Hello, I have to highlight some words in a Word document that converted to PNG image. I had that pipeline:
- Get Word document “Contract1.doc”
- Convert “Contract1.doc” to PDF
- Find words’ bounding rectangles using
TextFragmentAbsorber
- Save source document as PNG image “aspose_test.png”

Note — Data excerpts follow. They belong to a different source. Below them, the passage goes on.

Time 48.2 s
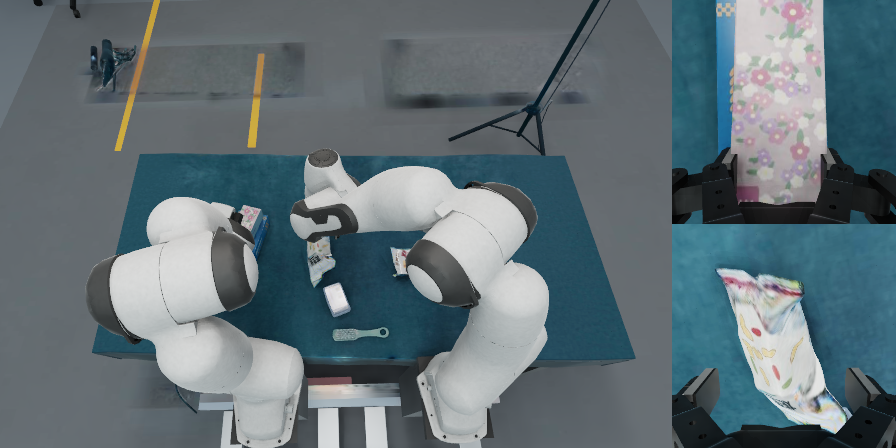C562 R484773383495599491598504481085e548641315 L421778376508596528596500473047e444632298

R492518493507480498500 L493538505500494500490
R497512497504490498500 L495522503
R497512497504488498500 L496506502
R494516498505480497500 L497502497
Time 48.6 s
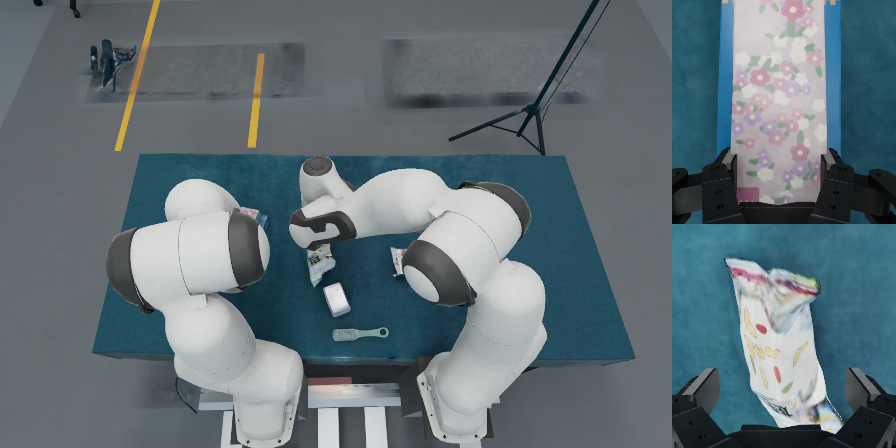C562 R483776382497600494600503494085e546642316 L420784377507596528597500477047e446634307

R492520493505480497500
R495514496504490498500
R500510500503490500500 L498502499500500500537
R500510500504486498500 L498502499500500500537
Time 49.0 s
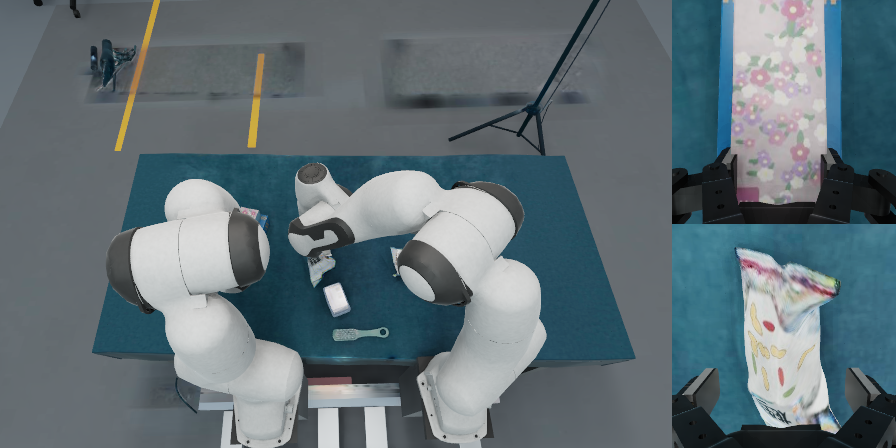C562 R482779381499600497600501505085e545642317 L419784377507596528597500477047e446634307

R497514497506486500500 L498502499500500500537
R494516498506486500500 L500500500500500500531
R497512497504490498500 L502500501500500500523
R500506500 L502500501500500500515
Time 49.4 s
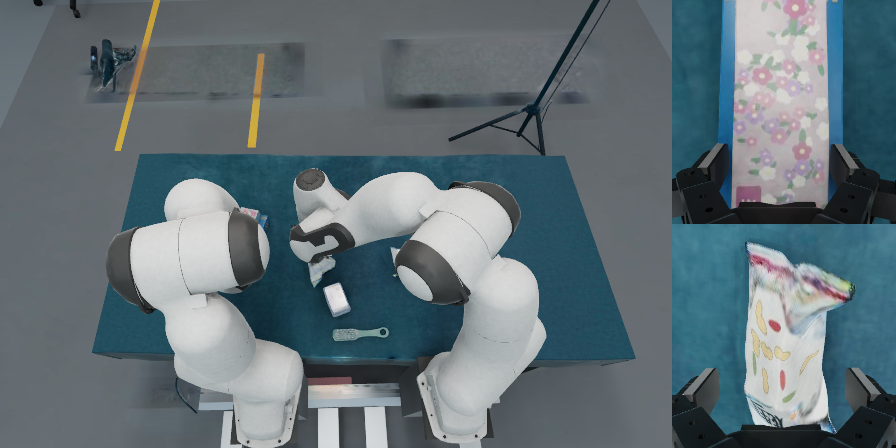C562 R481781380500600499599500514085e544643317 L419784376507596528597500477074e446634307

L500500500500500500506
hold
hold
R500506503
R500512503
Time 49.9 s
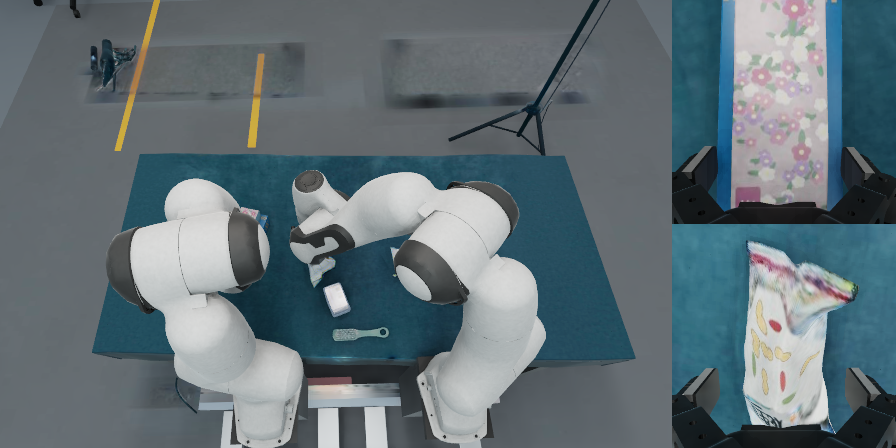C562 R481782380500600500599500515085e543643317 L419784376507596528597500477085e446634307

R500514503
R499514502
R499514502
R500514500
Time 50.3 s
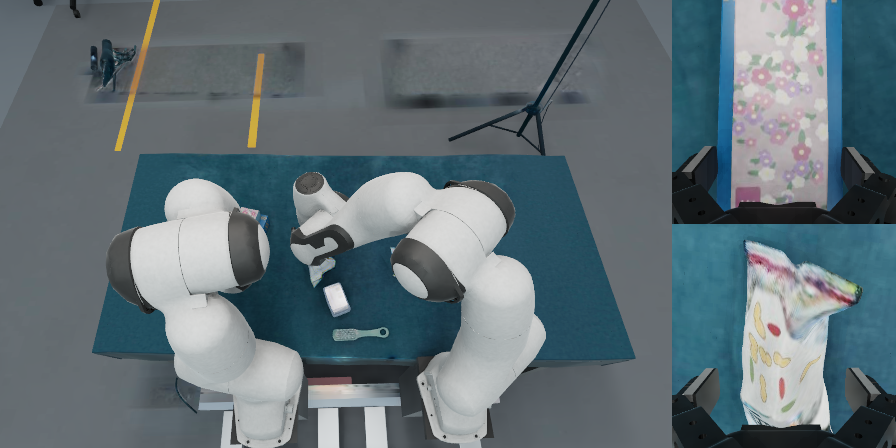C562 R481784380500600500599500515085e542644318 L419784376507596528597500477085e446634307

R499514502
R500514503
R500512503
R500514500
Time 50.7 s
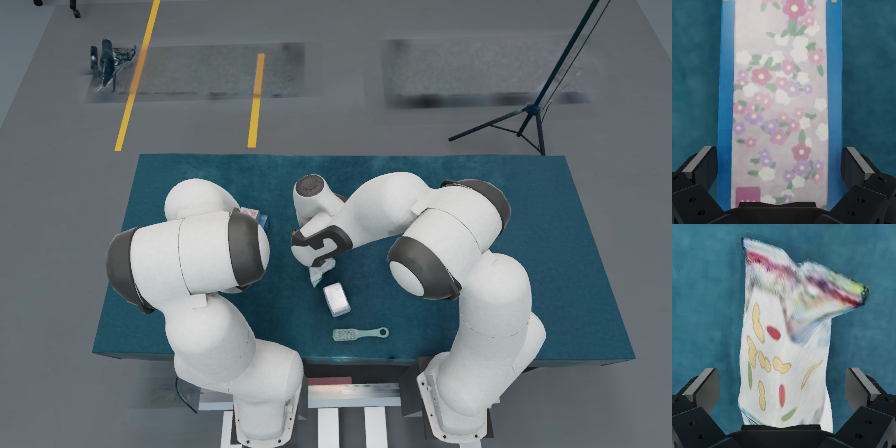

- For each rectangle in rectangle draw bounding rect on the image “aspose_test.png”
See code below:
private static void ExampleForAsposeForum()
{
var wordDocument = new Aspose.Words.Document(@"D:\Contract1.doc");
wordDocument.Save("./aspose_test.pdf", SaveFormat.Pdf);
var imageSaveOptions = new ImageSaveOptions(SaveFormat.Png)
{
PageIndex = 0,
Resolution = 300
};
wordDocument.Save("./aspose_test.png", imageSaveOptions);
using (var img = new Bitmap("./aspose_test.png"))
{
var pdfDocument = new Aspose.Pdf.Document("./aspose_test.pdf");
var words = new[]
{
"189981",
"Боцмана",
"«ТехноСистемы»",
"Заказчика",
"\"Ивановское\"",
"Договора подряда",
"СНиПов",
"Цена\\s+договора,"
};
var regex = string.Join("|", words);
var textFragmentAbsorber = new TextFragmentAbsorber(regex, new TextSearchOptions(true));
textFragmentAbsorber.Visit(pdfDocument);
foreach (TextFragment textFragment in textFragmentAbsorber.TextFragments)
{
var rect = new Rectangle(
(int)textFragment.Rectangle.LLX,
(int)pdfDocument.Pages[1].MediaBox.Height - (int)textFragment.Rectangle.Height - (int)textFragment.Rectangle.LLY,
(int)textFragment.Rectangle.Width,
(int)textFragment.Rectangle.Height);
var vRatio = img.Height / pdfDocument.Pages[1].MediaBox.Height;
var hRatio = img.Width / pdfDocument.Pages[1].MediaBox.Width;
var scaledRect = new Rectangle(
(int)(rect.X * hRatio),
(int)(rect.Y * vRatio),
(int)(rect.Width * hRatio),
(int)(rect.Height * hRatio));
using (var g = Graphics.FromImage(img))
{
var pen = new Pen(Color.Red, 5);
g.DrawRectangle(pen, scaledRect);
g.Save();
}
img.Save("./aspose_test_highlight.png");
}
}
}
Problem is for some tokens (“189981”, “«ТехноСистемы»”) I got bounding rectangles that shifted little bit to the left.
I attached source document and result image to the post testdata.zip (358.8 KB)